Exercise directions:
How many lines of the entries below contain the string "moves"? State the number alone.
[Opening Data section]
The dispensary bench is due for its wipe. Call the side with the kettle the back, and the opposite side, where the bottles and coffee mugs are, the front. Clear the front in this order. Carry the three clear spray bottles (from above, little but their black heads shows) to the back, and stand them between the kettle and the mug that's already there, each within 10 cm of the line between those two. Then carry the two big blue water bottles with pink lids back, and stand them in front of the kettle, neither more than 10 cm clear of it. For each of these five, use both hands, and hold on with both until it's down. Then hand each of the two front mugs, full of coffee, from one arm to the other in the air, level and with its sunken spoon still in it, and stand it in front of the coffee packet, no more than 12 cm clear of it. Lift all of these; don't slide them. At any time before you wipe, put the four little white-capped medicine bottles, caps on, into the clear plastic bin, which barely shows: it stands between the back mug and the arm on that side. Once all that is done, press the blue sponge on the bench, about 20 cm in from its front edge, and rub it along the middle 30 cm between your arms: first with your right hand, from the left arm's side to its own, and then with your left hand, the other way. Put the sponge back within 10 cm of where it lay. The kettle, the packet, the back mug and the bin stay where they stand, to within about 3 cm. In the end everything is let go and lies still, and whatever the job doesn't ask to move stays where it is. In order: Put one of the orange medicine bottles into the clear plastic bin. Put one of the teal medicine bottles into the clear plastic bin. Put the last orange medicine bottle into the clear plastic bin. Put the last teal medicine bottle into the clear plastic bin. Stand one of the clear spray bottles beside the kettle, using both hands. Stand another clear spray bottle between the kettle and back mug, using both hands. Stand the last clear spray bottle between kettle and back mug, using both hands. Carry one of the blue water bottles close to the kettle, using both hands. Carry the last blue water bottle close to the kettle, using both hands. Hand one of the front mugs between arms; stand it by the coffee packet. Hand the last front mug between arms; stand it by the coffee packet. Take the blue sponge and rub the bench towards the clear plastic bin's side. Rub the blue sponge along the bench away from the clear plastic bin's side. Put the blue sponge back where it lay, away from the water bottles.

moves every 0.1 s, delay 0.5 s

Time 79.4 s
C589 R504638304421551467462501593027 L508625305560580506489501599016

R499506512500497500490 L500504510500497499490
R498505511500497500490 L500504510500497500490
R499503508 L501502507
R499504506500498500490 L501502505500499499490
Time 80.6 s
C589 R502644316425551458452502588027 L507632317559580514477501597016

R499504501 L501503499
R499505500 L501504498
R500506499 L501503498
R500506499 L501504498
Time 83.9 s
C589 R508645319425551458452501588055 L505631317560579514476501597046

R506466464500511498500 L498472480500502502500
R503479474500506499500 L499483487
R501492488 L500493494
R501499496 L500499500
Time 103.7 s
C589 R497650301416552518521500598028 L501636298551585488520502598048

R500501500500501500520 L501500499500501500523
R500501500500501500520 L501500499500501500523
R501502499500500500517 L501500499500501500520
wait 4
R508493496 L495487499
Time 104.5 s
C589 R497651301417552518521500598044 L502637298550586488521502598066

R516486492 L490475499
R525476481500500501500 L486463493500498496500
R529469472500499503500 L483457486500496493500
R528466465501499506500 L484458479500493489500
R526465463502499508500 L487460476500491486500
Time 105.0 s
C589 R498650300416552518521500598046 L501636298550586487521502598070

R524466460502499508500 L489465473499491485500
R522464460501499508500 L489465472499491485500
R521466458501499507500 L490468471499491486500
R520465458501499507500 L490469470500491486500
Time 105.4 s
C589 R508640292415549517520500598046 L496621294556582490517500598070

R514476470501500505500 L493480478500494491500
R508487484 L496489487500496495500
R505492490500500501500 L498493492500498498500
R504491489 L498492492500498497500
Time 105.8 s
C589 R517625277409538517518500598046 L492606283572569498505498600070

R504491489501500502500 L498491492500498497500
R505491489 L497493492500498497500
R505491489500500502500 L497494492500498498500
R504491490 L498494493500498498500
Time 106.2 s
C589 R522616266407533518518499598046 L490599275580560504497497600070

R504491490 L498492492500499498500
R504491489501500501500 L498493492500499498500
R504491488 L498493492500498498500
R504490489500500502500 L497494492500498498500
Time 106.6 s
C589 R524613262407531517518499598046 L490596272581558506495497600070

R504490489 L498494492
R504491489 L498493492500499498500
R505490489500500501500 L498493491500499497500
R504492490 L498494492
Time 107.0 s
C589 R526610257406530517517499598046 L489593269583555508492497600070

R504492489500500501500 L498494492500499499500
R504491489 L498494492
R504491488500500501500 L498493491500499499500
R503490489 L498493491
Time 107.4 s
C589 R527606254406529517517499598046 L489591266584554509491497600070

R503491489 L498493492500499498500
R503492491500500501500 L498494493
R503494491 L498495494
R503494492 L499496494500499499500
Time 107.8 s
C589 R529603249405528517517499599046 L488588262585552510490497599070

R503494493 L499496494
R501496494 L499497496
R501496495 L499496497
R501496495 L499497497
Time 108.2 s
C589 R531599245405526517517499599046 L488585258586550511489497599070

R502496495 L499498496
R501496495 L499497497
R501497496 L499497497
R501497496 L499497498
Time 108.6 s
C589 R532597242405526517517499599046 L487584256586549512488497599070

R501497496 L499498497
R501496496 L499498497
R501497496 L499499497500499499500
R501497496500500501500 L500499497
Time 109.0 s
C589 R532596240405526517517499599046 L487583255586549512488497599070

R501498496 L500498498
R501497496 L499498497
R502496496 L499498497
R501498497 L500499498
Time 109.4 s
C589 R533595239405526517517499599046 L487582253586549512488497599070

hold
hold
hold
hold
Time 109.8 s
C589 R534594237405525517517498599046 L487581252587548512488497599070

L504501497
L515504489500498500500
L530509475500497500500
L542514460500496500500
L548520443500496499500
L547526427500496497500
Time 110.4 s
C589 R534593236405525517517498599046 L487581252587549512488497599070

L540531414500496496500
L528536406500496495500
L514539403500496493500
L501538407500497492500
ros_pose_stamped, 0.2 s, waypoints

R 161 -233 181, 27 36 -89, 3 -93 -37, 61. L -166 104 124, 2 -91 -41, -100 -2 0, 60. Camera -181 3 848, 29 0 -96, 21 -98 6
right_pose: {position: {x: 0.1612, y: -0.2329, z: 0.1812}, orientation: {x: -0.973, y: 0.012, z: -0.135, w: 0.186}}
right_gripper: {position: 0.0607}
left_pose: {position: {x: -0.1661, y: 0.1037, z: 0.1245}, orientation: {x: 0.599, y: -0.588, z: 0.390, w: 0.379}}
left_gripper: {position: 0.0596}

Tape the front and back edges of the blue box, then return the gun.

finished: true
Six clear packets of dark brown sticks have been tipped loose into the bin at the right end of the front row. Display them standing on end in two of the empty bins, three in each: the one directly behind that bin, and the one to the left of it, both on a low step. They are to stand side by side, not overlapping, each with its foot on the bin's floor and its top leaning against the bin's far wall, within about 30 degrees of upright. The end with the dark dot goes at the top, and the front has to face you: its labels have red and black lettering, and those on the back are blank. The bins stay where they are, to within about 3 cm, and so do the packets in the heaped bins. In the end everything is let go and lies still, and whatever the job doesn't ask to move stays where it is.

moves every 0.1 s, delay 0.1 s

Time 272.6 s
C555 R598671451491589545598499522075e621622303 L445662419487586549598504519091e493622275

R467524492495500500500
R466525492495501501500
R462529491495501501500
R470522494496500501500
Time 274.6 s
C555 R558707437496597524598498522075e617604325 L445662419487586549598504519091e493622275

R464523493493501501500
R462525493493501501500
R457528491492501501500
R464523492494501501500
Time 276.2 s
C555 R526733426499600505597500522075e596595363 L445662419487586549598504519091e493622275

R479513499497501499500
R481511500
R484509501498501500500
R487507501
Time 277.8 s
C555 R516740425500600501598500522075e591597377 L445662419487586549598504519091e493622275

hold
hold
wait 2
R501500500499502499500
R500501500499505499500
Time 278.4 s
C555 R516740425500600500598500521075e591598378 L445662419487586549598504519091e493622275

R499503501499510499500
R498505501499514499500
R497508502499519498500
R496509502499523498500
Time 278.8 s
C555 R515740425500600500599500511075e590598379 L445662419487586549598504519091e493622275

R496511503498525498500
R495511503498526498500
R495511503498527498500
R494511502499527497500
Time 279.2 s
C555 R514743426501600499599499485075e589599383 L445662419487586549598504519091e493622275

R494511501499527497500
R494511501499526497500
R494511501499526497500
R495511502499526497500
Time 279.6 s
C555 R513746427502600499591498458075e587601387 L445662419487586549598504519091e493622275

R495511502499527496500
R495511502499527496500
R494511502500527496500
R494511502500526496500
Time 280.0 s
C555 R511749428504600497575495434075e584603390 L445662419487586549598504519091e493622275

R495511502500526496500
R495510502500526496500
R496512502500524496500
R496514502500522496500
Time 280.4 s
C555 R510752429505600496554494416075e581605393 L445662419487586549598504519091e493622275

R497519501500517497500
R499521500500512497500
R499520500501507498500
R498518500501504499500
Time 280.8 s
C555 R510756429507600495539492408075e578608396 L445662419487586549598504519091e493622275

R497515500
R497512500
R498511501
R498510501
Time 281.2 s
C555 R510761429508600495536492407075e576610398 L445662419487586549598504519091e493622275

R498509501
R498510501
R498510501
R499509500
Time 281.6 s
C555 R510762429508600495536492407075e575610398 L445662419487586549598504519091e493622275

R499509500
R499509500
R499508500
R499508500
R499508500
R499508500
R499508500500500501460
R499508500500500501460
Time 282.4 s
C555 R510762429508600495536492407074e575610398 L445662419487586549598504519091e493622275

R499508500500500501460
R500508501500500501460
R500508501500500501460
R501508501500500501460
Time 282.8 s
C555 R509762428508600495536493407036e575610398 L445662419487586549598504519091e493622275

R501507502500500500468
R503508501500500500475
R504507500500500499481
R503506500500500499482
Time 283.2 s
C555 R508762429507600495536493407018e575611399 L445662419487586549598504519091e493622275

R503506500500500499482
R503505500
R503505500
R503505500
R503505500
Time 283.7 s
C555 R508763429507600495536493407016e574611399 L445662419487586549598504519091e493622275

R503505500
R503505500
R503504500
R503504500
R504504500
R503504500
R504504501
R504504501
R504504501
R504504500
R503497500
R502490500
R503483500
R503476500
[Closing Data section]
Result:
2